One Tax Loophole Apple's Tim Cook And Lawmakers Didn't Talk About

The Billion-Dollar Loophole Cook Forgot To Talk About

When Apple CEO Tim Cook appeared before a panel of Senators Tuesday, much of the questioning centered around why so much of the company’s money sits untaxed overseas. Cook defended the practice, saying his company doesn’t “depend on gimmicks” to lower its tax rate. But a report released earlier this year found that Apple has saved billions using another form of creative accounting.

Apple is one of a number of companies that saved billions of dollars by taking advantage of the “excess stock options” tax break, the left-leaning Citizens for Tax Justice found last month. The legal tax loophole allows corporations to deduct compensation that they dole out to executives in the form of stock options as an expense, the same way they would deduct cash compensation. Stock options, unlike cash compensation, however, don't hurt a company’s bottom line.

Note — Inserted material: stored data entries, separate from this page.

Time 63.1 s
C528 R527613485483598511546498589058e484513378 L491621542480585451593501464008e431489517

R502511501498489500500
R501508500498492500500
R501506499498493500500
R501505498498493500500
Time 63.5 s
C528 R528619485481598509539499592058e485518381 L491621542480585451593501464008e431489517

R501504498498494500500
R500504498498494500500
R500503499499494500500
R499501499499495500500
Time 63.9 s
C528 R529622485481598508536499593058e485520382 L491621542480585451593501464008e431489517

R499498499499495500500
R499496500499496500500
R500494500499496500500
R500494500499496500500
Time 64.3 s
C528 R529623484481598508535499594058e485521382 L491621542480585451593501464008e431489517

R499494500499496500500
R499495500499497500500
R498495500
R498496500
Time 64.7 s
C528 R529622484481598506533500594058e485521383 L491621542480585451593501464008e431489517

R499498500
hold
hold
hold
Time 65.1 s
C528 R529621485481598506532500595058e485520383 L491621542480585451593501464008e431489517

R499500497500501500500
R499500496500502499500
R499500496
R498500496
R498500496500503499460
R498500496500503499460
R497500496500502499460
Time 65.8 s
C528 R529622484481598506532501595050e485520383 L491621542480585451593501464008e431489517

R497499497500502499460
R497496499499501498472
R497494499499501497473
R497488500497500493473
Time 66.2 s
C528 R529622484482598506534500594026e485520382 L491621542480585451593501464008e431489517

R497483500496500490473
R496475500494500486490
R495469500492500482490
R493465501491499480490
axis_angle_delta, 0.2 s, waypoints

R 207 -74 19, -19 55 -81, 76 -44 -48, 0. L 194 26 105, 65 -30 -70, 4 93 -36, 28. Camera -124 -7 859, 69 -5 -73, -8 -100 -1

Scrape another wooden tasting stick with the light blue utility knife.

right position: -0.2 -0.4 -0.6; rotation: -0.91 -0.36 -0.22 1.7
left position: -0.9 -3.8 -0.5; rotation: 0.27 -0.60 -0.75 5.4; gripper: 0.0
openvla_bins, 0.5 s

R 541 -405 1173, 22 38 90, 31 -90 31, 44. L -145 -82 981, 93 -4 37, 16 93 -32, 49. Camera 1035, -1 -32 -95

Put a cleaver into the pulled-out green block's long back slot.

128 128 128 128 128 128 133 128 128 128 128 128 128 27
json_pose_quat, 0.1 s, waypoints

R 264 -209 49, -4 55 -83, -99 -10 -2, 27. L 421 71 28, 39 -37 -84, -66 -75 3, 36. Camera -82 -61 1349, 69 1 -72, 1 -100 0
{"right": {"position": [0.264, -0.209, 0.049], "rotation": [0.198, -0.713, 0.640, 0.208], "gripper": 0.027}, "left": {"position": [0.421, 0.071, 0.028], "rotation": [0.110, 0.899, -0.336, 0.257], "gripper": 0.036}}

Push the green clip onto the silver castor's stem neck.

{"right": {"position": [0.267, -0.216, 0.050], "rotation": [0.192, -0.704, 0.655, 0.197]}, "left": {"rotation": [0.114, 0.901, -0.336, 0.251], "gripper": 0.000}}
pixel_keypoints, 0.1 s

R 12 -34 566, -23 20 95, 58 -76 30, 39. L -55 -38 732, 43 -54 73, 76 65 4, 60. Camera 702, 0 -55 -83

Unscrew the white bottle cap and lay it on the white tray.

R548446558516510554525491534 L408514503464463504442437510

“The only meaningful costs associated with this are that the more stock you issue, the more it dilutes the value of the stock that's already held by shareholders,” Matthew Gardner the executive director of the Institute on Taxation and Economic Policy told The Huffington Post last month.

Apple took home $3.2 billion between 2010 and 2012 thanks to this tax break -- the most of any company, the report found. But it’s not the only company taking advantage of the loophole. Activists have criticized Facebook over its use of the executive stock option tax break in recent months after the social networking giant used it to wipe out its entire tax liability in 2012.

Though using the tax break has been rather common practice among technology companies, which tend to issue a higher percentage of their compensation in stock options, it’s becoming more common and lawmakers are slowly starting to take notice, Gardner said.

Sen. Carl Levin (D-Mich.), who asked most of the hard-hitting questions during the Apple hearing, introduced legislation last year that would put a cap on the amount of executive stock options companies could deduct from their tax bill, but it wouldn’t get rid of the tax break entirely.

To be fair, the Senate panel's hearing on Apple and the company’s responses largely focused on Apple’s offshore holdings because the practice of leaving profits overseas and subject to low taxes is “probably the biggest issue that ought to be addressed,” CTJ’s director Bob McIntyre told HuffPost. Indeed, companies are stashing a record $1.9 trillion offshore.

“Of course there’s other things companies do,” McIntyre said.